The next two EVAs – by Michael Collins in Gemini X and Richard Gordon in Gemini XI – revealed similar difficulties. Collins, on July 19, 1966, performed a “stand-up” spacewalk, bracing himself in the frame of the hatch rather than venturing outside, but a second spacewalk was riddled with problems: After a struggle, he retrieved a micrometeorite collector from the side of the spacecraft, but the collector later floated out of the cabin and was lost. He traveled over the Agena to retrieve another collector, but could not find anything to hold on to, and had trouble making it back to the capsule. The gas gun Collins used for maneuvering in space stopped working, and it took the two men eight minutes to close the hatch as they struggled to tame the 15 feet of Collins’ umbilical cord. Gordon’s first EVA, during which he straddled the target vehicle and attached a tether that would make for an easier rendezvous, was cut short at 33 minutes after he became overtired. The next day, he performed a 2-hour, stand-up EVA.

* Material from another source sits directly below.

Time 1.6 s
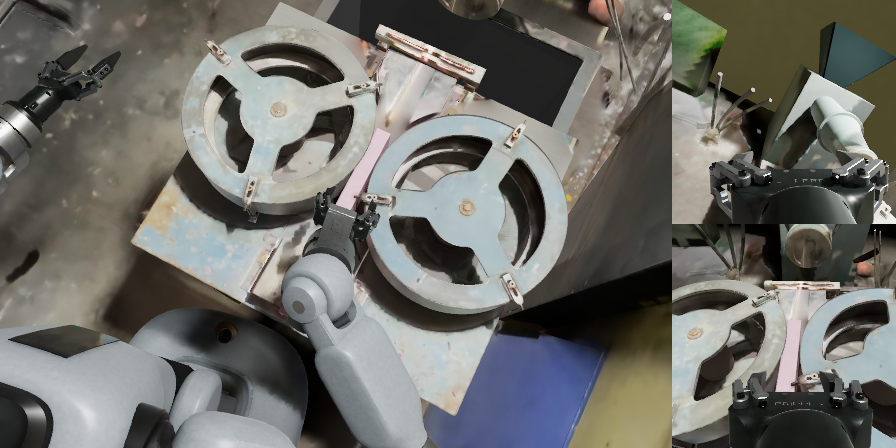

In advance of their last manned Gemini mission, NASA astronauts had arguably not demonstrated an efficient working EVA. Its crew for Gemini XII, its last shot, would prove well chosen: Edwin “Buzz” Aldrin, a Ph.D. who had written his thesis on orbital mechanics, studied the problems reported by White, Cernan, Collins, and Gordon, and developed underwater simulations to study the mechanics of moving in low gravity. Based on his experiments and the input of the other spacewalkers, NASA engineers tried to improve the odds of a successful EVA by adding handholds and railings to the capsule and target vehicle, as well as shoe restraints in the area where Aldrin would be working.
Gemini XII, commanded by Jim Lovell, launched on Nov. 11, 1966, and performed its rendezvous, docking, and orbital adjustments relatively smoothly – even demonstrating, after the failure of a radar guidance unit, that the docking procedure could be conducted manually. After a 2-hour stand-up EVA on Nov. 12, Aldrin ventured out of the hatch on Nov. 13 to photograph star fields, retrieve a micrometeorite collector, and tether Gemini XII and the Agena target vehicle together. Each of his movements was planned in advance, and Aldrin didn’t break a sweat during the two-and-a-half hours he spent in space. His approach to planning and simulating an EVA became a standard for NASA.
With Gemini XII, NASA had at last achieved what had, perhaps unexpectedly, become the trickiest of its mission objectives – the purposeful spacewalk. After Aldrin’s pioneering studies and successful demonstration, NASA had the EVA down.
Surveyor I, NASA’s first unmanned lunar lander, had, just a few months earlier, sent back close-up images of the surface of the Moon – a milestone, but still behind the Russians, whose Luna 9 probe had performed the first soft Moon landing in February 1966. By the end of the Gemini program, however, as the Apollo launch complex was being constructed at the Kennedy Space Center on Merritt Island, Florida, the achievements of American astronauts had surpassed those of Soviet cosmonauts. The Moon had never been closer.